By the end of the Experience section, the reader should understand your writing volume, your collaborative range, and the level of results your lyrics have supported. That combination carries far more weight than creative adjectives.
Education matters most when it confirms the foundation behind your writing. For lyricists, that often means formal study in music, English, songwriting, composition, literature, or another field that strengthens language control and musical understanding.
If the posting asks for a bachelor's degree in Music, English, or a related field, make sure that information is easy to find. Lead with your highest relevant degree. In the example, a Bachelor of Arts in Music from Berklee College of Music directly supports the employer's requirement and reinforces the candidate's technical grounding in song structure.
List school, degree, field of study, and graduation year in a consistent format. This section should be quick to scan.

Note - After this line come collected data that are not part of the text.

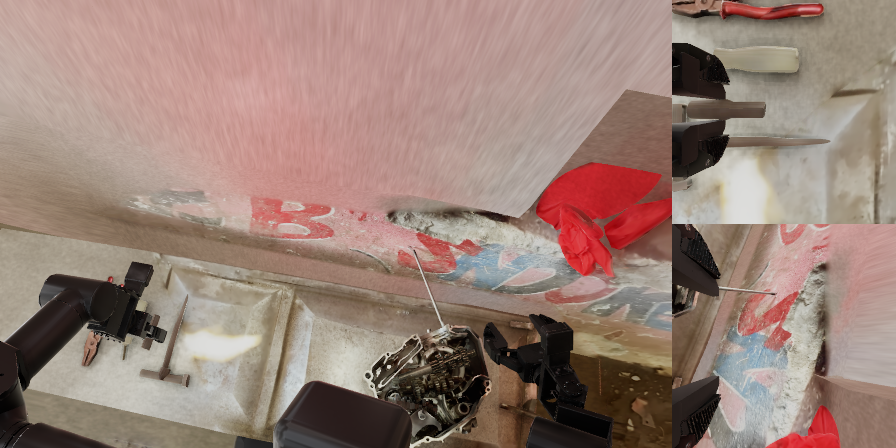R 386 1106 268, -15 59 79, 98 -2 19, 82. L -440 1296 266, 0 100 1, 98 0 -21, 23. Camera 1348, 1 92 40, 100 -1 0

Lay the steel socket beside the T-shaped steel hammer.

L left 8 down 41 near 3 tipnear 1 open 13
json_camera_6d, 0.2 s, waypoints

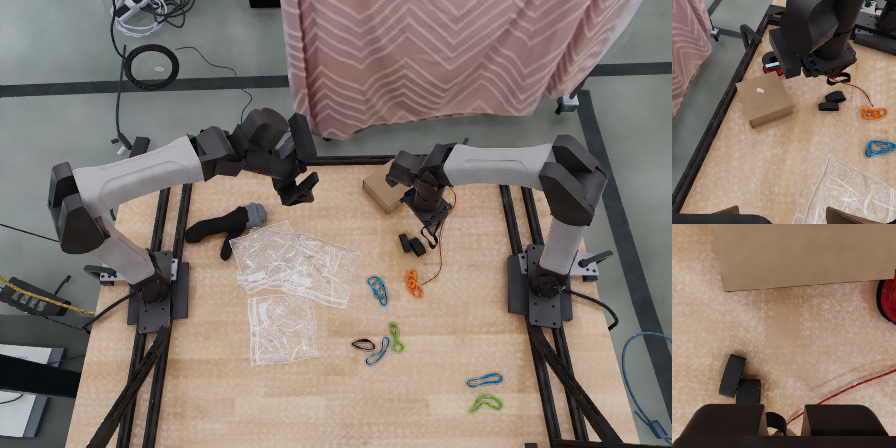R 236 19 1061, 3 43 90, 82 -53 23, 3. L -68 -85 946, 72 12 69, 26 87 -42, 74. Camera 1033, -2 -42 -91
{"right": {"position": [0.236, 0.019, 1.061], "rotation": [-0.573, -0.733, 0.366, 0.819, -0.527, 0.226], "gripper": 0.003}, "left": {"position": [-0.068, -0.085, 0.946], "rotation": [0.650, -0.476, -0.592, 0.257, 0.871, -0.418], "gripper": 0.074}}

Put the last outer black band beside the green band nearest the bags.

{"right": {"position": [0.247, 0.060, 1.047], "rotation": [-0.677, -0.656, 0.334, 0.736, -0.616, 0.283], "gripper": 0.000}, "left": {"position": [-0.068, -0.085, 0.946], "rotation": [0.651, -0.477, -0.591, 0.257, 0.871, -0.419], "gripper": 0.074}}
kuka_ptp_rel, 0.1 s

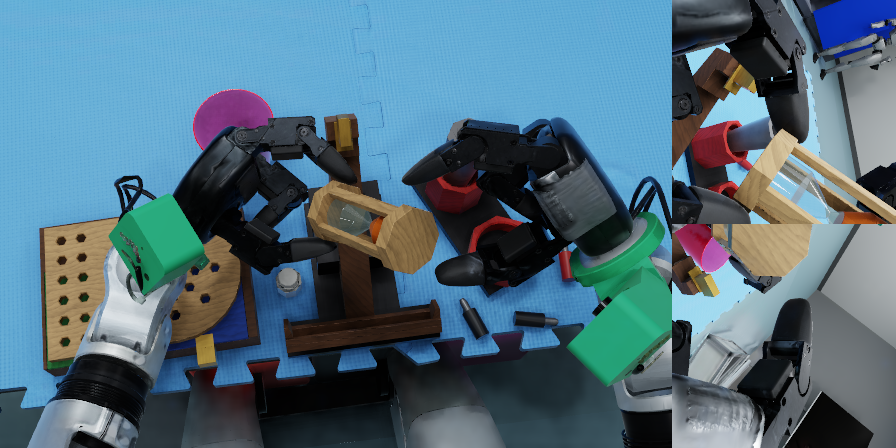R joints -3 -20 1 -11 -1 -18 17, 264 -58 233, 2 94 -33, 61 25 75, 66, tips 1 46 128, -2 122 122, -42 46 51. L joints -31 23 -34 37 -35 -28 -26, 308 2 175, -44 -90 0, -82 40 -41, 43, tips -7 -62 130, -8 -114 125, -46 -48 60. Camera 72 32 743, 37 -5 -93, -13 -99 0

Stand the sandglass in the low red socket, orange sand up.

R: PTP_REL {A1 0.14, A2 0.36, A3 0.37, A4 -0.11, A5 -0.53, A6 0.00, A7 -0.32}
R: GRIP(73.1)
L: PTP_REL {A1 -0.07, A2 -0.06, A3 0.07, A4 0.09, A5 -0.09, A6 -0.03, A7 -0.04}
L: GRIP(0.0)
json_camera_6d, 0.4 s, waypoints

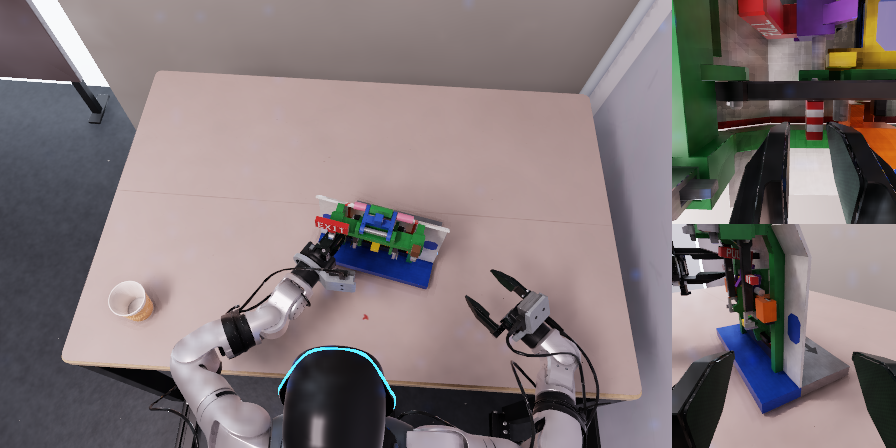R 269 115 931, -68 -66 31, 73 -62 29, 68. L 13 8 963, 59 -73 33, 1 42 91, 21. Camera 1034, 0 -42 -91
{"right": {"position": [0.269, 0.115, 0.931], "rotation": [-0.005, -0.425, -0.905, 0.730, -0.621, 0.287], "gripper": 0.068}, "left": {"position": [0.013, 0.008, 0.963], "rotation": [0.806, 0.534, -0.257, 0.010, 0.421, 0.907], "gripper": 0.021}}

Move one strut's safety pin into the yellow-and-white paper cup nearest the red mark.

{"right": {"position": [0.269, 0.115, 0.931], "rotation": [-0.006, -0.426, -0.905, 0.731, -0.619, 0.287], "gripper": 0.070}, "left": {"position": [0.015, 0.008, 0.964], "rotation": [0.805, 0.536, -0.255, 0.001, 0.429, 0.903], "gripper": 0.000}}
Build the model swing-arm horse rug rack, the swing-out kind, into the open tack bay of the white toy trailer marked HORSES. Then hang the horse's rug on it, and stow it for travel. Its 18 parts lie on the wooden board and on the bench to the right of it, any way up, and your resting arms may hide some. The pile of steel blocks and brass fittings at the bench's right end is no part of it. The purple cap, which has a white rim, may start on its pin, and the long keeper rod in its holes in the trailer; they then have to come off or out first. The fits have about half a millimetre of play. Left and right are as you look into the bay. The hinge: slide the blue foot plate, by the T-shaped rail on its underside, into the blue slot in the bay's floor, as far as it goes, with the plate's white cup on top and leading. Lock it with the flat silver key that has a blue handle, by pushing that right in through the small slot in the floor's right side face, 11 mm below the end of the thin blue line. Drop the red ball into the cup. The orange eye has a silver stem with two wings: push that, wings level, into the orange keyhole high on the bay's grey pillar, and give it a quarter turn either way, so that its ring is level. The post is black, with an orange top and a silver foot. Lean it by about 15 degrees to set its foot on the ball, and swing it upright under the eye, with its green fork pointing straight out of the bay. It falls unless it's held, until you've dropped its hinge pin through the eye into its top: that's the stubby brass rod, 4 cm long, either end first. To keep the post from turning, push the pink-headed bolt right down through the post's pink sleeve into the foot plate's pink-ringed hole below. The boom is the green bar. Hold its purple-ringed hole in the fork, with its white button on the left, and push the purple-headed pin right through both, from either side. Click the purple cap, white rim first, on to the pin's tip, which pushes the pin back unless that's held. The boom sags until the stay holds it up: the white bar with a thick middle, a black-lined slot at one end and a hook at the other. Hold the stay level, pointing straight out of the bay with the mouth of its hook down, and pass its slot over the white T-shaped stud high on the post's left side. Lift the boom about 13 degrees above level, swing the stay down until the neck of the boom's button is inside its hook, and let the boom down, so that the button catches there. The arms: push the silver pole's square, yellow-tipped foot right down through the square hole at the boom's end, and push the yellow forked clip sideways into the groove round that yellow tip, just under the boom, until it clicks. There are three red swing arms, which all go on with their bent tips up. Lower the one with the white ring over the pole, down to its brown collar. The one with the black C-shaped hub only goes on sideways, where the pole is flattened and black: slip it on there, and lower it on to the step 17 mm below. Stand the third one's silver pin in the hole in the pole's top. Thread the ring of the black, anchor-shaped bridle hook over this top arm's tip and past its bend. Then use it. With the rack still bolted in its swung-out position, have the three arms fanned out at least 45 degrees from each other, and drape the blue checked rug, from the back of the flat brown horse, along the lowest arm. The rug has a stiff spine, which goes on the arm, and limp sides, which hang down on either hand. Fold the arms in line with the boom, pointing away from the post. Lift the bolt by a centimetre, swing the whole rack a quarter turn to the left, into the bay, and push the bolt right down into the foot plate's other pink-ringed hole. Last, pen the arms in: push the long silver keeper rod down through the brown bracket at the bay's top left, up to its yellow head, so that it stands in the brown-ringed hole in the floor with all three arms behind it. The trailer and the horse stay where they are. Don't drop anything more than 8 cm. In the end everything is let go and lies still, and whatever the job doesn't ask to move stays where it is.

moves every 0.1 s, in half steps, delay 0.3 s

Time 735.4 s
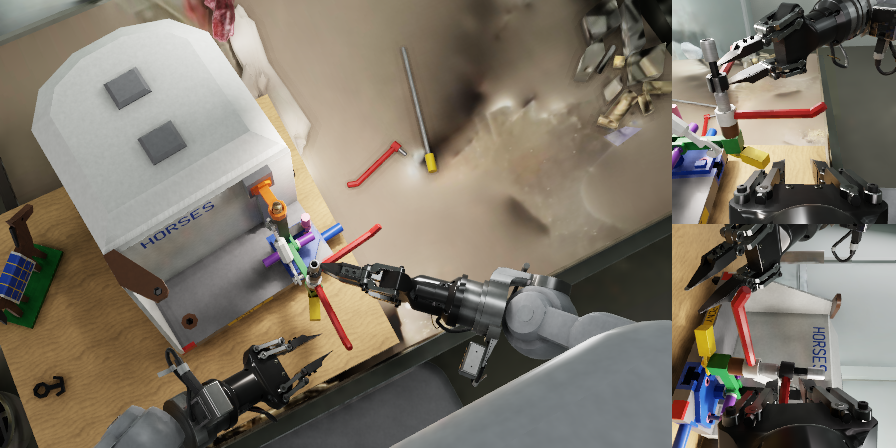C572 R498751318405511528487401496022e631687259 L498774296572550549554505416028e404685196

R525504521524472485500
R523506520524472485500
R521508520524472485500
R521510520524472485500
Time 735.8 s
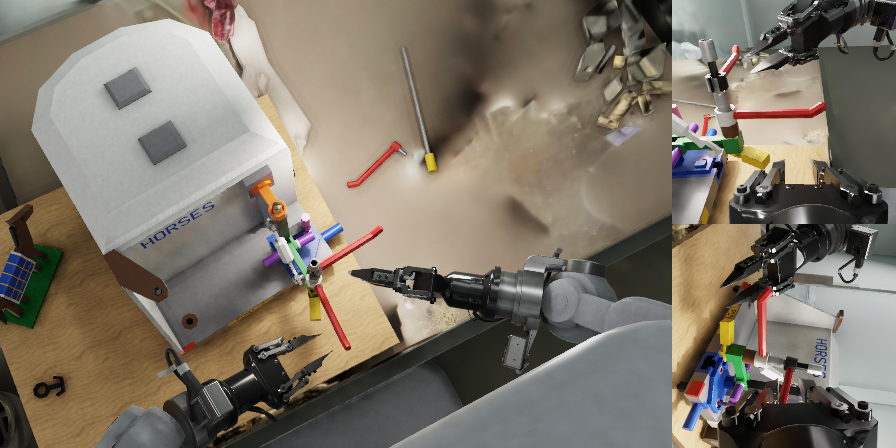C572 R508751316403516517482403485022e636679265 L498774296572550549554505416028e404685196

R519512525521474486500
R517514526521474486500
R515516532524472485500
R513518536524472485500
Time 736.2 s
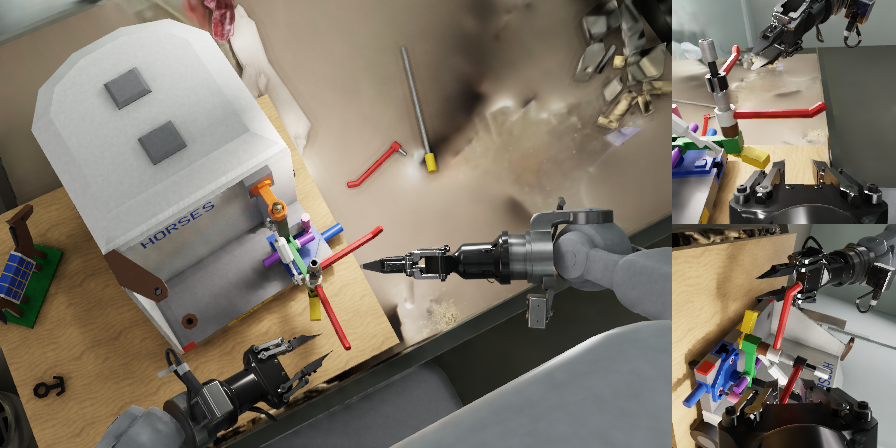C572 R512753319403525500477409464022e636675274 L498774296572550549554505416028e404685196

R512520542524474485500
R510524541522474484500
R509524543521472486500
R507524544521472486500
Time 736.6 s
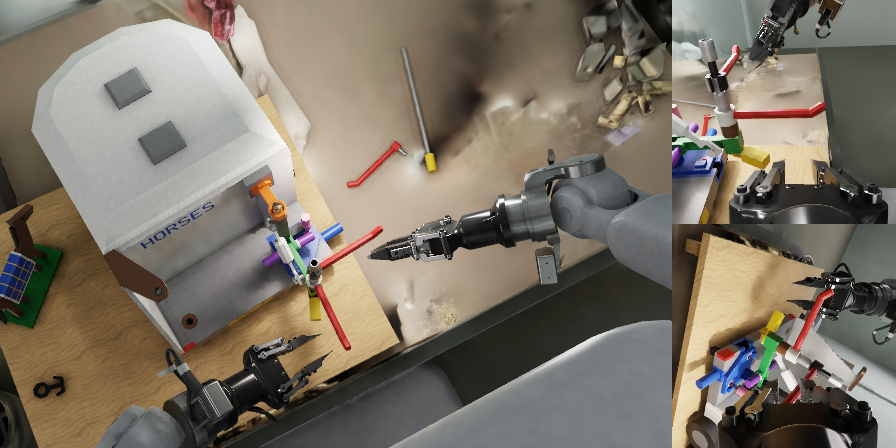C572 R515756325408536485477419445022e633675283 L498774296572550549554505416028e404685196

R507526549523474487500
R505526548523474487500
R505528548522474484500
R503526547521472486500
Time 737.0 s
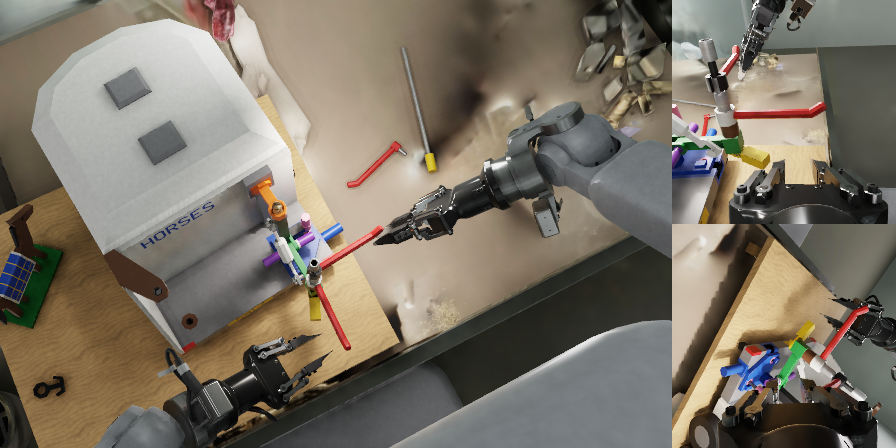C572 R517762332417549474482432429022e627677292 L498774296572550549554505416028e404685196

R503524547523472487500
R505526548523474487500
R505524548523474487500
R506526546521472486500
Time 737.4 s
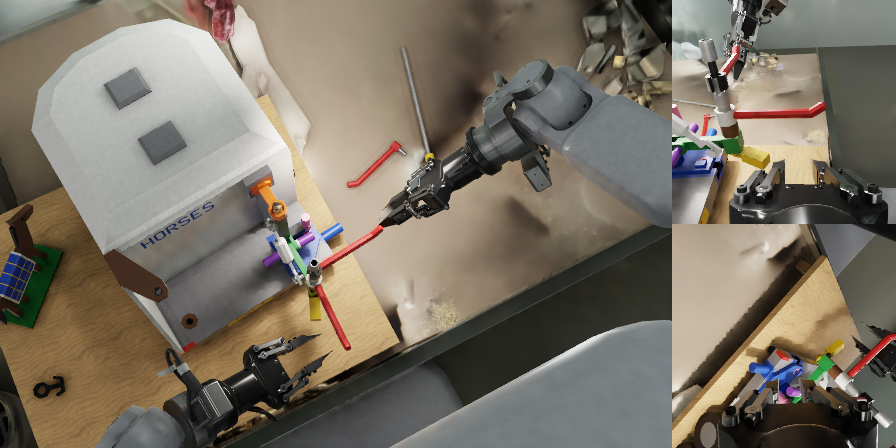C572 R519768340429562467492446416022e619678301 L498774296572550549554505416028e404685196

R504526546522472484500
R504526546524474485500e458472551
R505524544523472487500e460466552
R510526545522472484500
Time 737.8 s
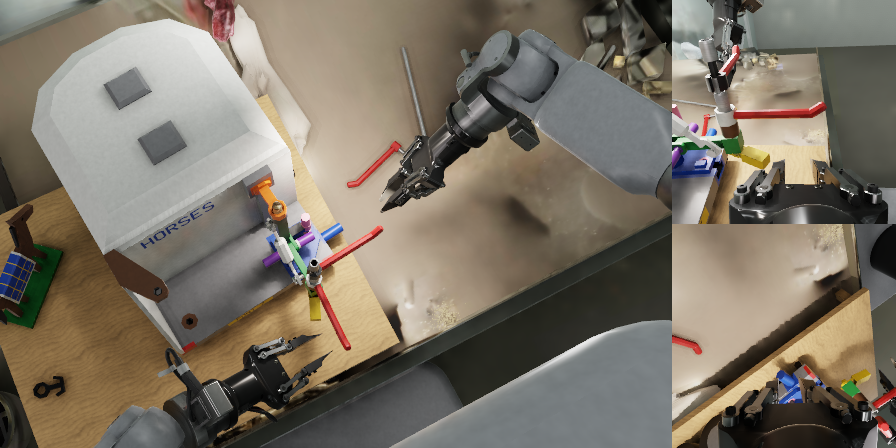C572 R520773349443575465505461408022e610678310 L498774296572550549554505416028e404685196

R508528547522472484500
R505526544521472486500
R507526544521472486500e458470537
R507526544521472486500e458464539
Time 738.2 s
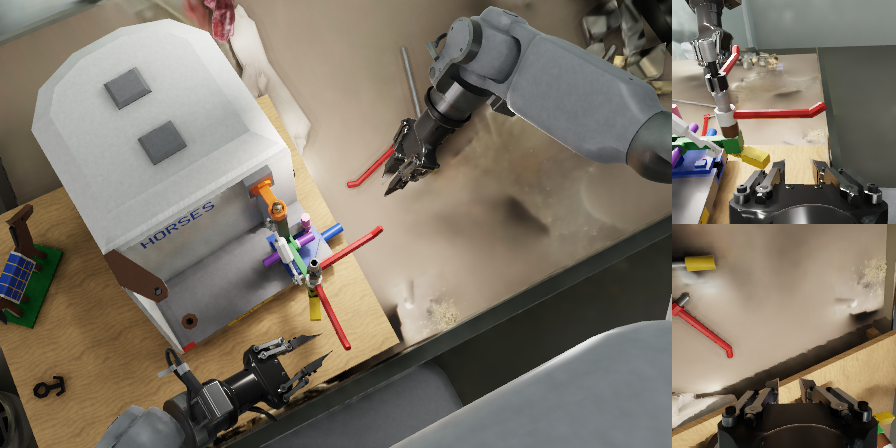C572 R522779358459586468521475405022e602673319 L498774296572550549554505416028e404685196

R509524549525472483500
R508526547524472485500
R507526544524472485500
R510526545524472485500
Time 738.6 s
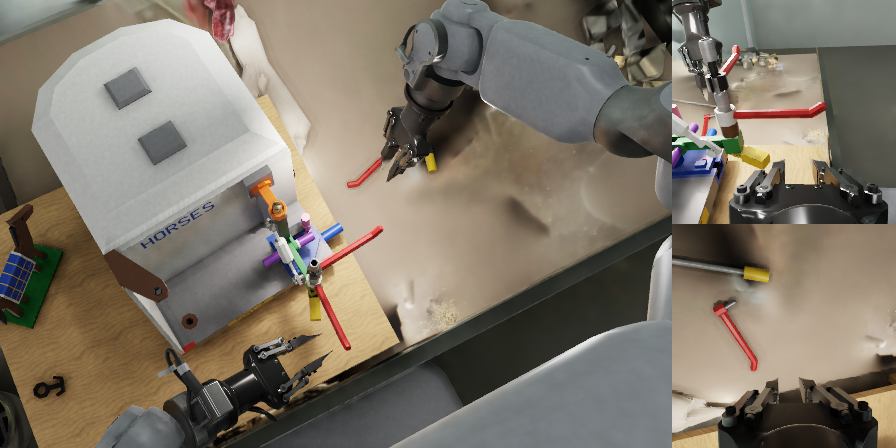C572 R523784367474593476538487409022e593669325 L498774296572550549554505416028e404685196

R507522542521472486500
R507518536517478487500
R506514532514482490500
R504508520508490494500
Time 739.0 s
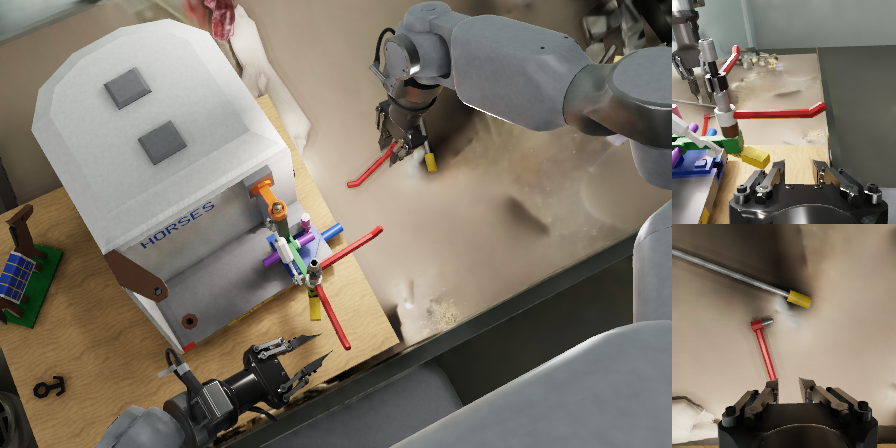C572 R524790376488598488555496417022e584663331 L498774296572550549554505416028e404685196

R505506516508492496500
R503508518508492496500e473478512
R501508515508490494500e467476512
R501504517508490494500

Hiring teams are usually looking for confirmation of the credential first, not a long academic narrative.
If your degree title does not fully explain your fit, include a brief note on coursework, projects, or concentrations related to songwriting, poetry, music theory, composition, literature, or performance. That extra context is useful when your educational path is adjacent rather than exact, and it helps connect the degree to day-to-day lyric work.
Early-career candidates can get more value from honors, songwriting showcases, publications, ensemble work, or senior projects tied to music and writing. Experienced lyricists usually need less detail here unless a distinction is unusually relevant, such as a notable songwriting program or published academic work in lyrical composition.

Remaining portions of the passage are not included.